Massachusetts has been at the forefront of nursing home stress over the last few years, and a new government report illustrated a host of negative statistics — from cratering utilization to median margins as low as -10% for the worst-performing properties.
In terms of total resident days, nursing facility utilization in Massachusetts dropped 5.4% between 2013 and 2017, or a decline from 15.1 million to 14.3 million.
That’s one of the many conclusions in a November report from the state’s Center for Health Information and Analysis (CHIA), an independent government agency that probes health care trends in the Bay State.
Perhaps unsurprisingly, a decline in Medicare days primarily drove the falling utilization numbers, with a 14.8% drop between 2013 and 2017 — as compared to a 3.4% slide for Medicaid and a 4.8% decrease in self-pay days.
“Nationally, research has suggested that declining utilization of skilled nursing facilities among traditional Medicare beneficiaries may be due, in part, to fewer hospital inpatient discharges among this population, reducing the need for post-acute care,” the Boston-based CHIA concluded. “These trends reflect a number of factors, including Medicare policy initiatives aimed at reducing unnecessary and avoidable hospitalizations, such as promoting accountable care organizations, bundled payment arrangements, and readmissions penalties.”
Those shifts had a significant effect on the financial health of the state’s nursing homes, with the overall median operating margin plunging from 0 in 2013 to -3.2% in 2017, the most recent year for which data was available. For the worst performers, those in the 25th percentile of facilities, that figure fell all the way from -5.1% earlier in the decade to -10.2% in 2017.
That overall median number is far below the -0.1% national figure reported by CLA for 2018, a negative margin that the consulting firm described as “an alarming metric” in its annual nursing home cost report, released earlier this year.
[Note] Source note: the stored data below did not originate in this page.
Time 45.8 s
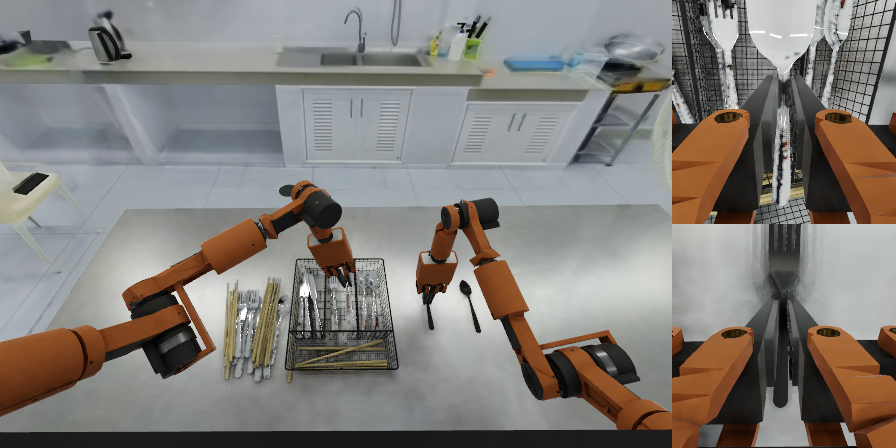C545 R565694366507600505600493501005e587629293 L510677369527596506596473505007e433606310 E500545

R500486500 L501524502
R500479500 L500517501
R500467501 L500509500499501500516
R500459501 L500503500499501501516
It is in line, however, with a Massachusetts-specific report from CLA that pegged the 2017 median margin at -4.1%, rising slightly to -3.5% last year. Based on those numbers, CLA and the Massachusetts Senior Care Association warned that 95 of the state’s nursing homes — about a quarter of the total — were at risk of closure, a bleak projection in a state that has already seen 20 properties shut down over the last year-plus.
“A majority of the Commonwealth’s nursing facilities are operating in the red, particularly those facilities that have a high reliance on state Medicaid funding,” Massachusetts Senior Care Association president Tara Gregorio said in a statement issued earlier this month. “The CLA report clearly shows the situation is dire and the causes are clear.”
Much of the attention has been focused on the state’s Medicaid program, known as MassHealth, with lawmakers passing a $50 million boost to nursing home funding this year. Still, operators assert that the cash infusion isn’t enough, and a consortium of advocates has collected enough signatures to put a major Medicaid funding overhaul on the state ballot next November.
However, Medicaid wasn’t the only reason behind CHIA’s findings. In fact, on an overall basis, Medicare revenue fell the farthest between 2013 and 2017, dropping at a rate of 11.4%; Medicaid revenue, by contrast, only dipped 2.9%.
On a per-resident day basis, revenue actually increased by 10.1% for Medicare, 5.5% for Medicaid, and 7.4% for self-pay residents — but at the same time, expenses saw a median increase of 4.0% over that span, with an overall median revenue increase of only 1.6%, according to CHIA.
“CHIA will continue to monitor this important component of the health care system as the nursing facility industry continues to evolve to meet the changing needs of the residents of the Commonwealth,” the organization concluded.